Barenboim en su espejo
Una de las cosas más horrendas de la música -de la clásica y de la otra, casi más de la otra- es el culto a la personalidad. Uno va al concierto de un ídolo y la reacción del público -que amortiza el gasto con el aplauso enfervorizado- es tan previsible como suele serlo el resultado artístico. Daniel Barenboim pertenece a esa categoría de los idolatrados pero detrás de las apariencias hay algo más. Su vida es una sucesión de avatares personales, artísticos y hasta políticos que alguien que no fuera tan inteligente como él seguramente hubiera gestionado bastante peor. Viudo de uno de los mayores talentos que ha visto la música en cualquier época -la violonchelista Jacqueline du Pré, fallecida muy joven de una esclerosis múltiple-, hubo de apencar con la difícil papeleta de qué hacer con su ánimo después de eso. Ha crecido como músico desde la cumbre a la que llegó como pianista siendo todavía casi un adolescente y se las ha visto con el Festival de Bayreuth, la Sinfónica de Chicago o la Ópera de Berlín. Supongo que ha ganado mucho dinero. También en España. Viene a Madrid todos los años a dar un concierto en la Plaza Mayor por el que cobra una fortuna, pero la culpa no es suya, sino de quien le paga. Lleva toda la vida tratando de llegar a lo más hondo de un compositor que le interesa especialmente, Mahler -judío como él, director de orquesta como él-, después de haber entendido a Mozart como pocos o de haberse implicado a fondo con un contemporáneo como Carter. El resultado más visible es que se trata de uno de los escasos músicos sección clásica que les interesa a los periódicos y de uno de los más conocidos por el público que va a los conciertos a cumplir un trámite social o seducido por su nombre.
Pero hay en Barenboim algo que lo distingue de la mayoría de sus colegas. Y no sólo lo inteligente que es, lo bien que se explica y lo perfectamente amueblada que tiene la cabeza, sino -a través de ello- las cosas que dice sobre la realidad.
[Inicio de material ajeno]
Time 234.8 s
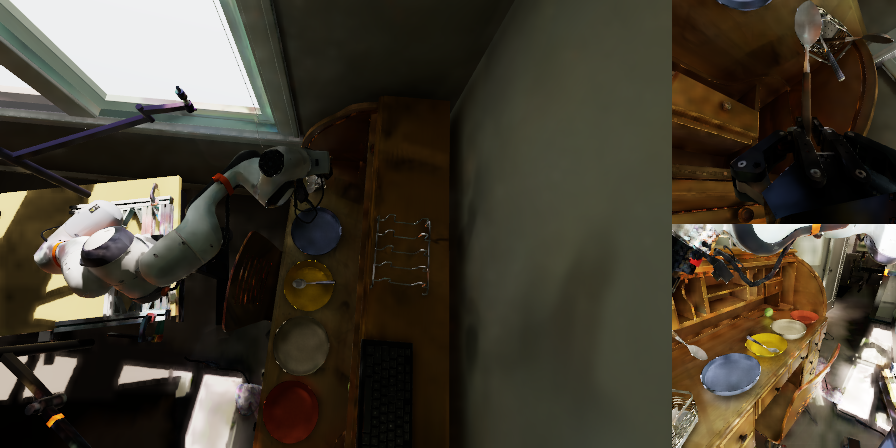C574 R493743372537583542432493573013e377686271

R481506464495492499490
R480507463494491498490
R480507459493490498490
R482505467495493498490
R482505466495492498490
Por ejemplo, en el libro El sonido es vida (Belacqva, 2008), cuyo desafortunado título en castellano -en inglés es Music Quickens Time- parece anticipar un tratadillo de autoayuda. En él explica la peripecia de la West Eastern Diwan Orchestra, su maravillosa agrupación de músicos árabes e israelíes, con sede en Andalucía -y a la que tanto ayudó en alguna ocasión la diplomacia española-, que se inventó con su amigo Edward Said -"mi alma gemela"-, recuerda la figura de su admirado Furtwängler o la de su en tantas cosas mentor Pierre Boulez e intenta explicar la música de Wagner desde sus antípodas ideológicas. Habla de música con experiencia práctica y conocimiento teórico y de política como alguien que si no lo hiciera no podría mirarse en el espejo a la mañana siguiente. Se trata, como él dice, de "desafiar al intelecto y al carácter". O, como decía Pau Casals, de comprender que para el músico hasta la afinación es una cuestión moral.